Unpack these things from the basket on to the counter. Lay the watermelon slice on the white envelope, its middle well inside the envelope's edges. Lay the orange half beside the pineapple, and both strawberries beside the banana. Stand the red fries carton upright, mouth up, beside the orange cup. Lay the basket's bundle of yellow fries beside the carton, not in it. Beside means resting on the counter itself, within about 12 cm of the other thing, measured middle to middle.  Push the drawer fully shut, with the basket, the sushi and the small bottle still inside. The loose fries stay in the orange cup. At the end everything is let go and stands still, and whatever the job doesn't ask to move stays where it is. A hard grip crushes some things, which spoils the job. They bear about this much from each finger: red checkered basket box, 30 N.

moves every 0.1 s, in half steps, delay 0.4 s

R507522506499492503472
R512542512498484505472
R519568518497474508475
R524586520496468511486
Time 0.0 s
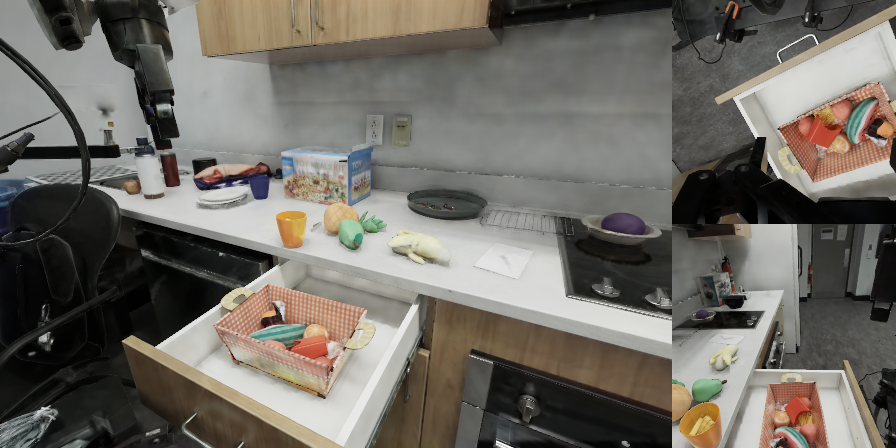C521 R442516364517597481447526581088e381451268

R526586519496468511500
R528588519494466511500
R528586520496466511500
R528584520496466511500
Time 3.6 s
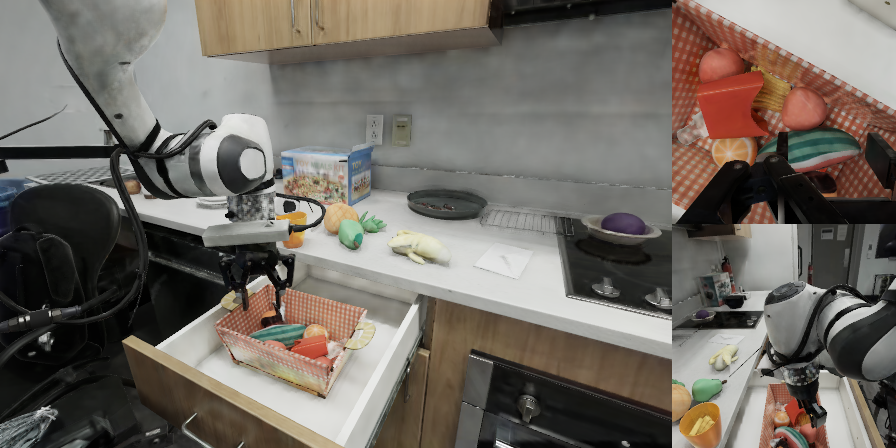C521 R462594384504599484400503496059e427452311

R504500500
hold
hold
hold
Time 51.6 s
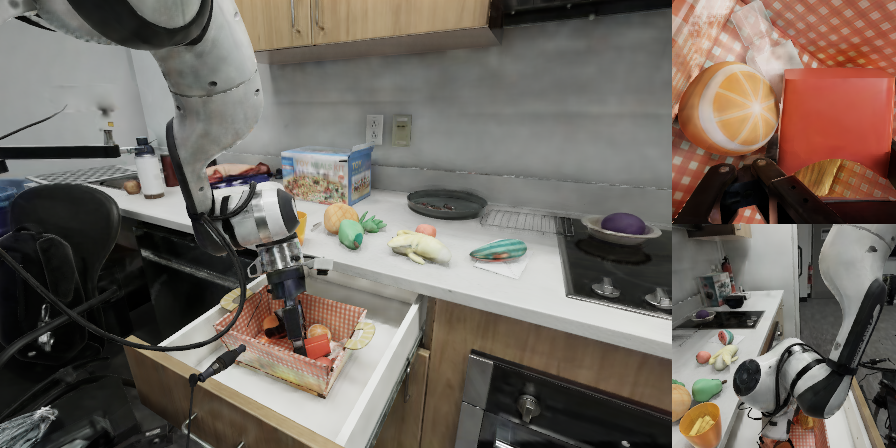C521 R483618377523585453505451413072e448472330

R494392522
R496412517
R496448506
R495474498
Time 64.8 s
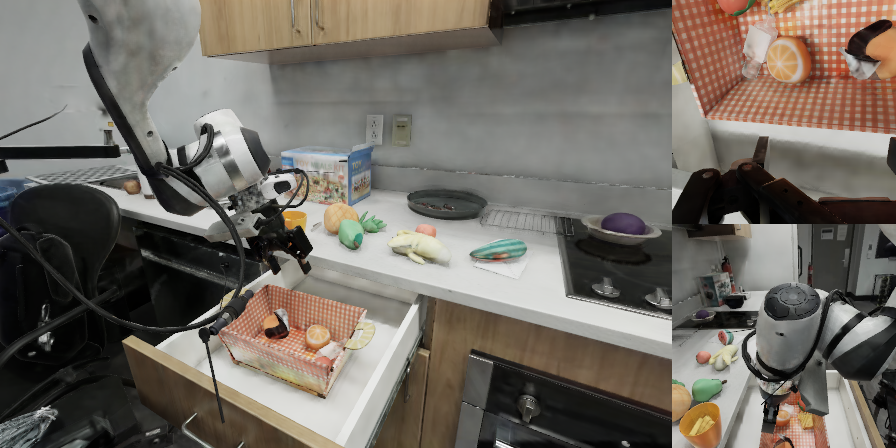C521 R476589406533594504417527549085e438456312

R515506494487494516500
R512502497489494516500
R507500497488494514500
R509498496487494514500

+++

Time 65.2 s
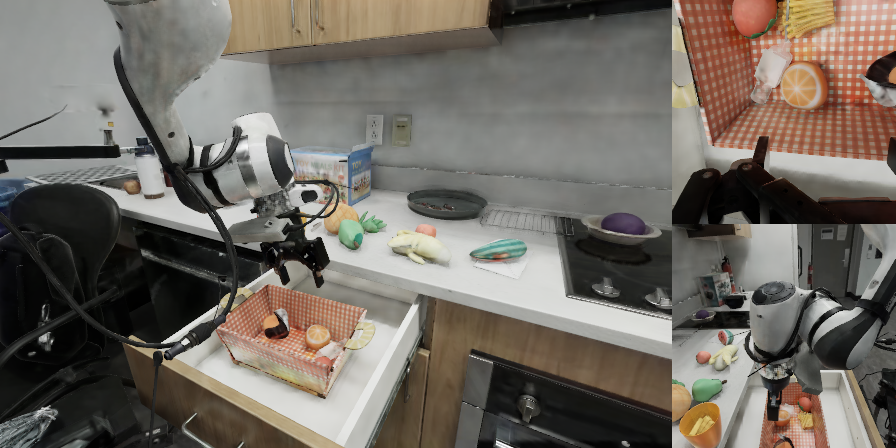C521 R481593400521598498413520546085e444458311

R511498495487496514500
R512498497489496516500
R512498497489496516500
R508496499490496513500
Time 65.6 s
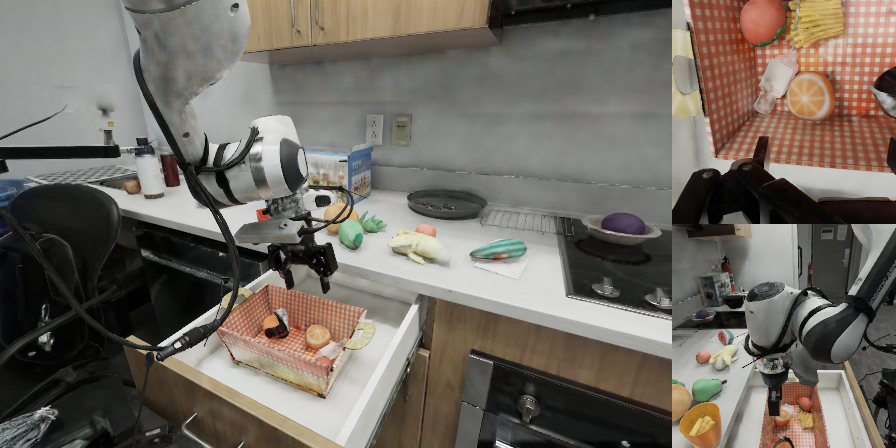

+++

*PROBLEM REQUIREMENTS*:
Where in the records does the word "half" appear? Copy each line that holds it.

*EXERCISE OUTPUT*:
Unpack these things from the basket on to the counter. Lay the watermelon slice on the white envelope, its middle well inside the envelope's edges. Lay the orange half beside the pineapple, and both strawberries beside the banana. Stand the red fries carton upright, mouth up, beside the orange cup. Lay the basket's bundle of yellow fries beside the carton, not in it. Beside means resting on the counter itself, within about 12 cm of the other thing, measured middle to middle.  Push the drawer fully shut, with the basket, the sushi and the small bottle still inside. The loose fries stay in the orange cup. At the end everything is let go and stands still, and whatever the job doesn't ask to move stays where it is. A hard grip crushes some things, which spoils the job. They bear about this much from each finger: red checkered basket box, 30 N.
moves every 0.1 s, in half steps, delay 0.4 s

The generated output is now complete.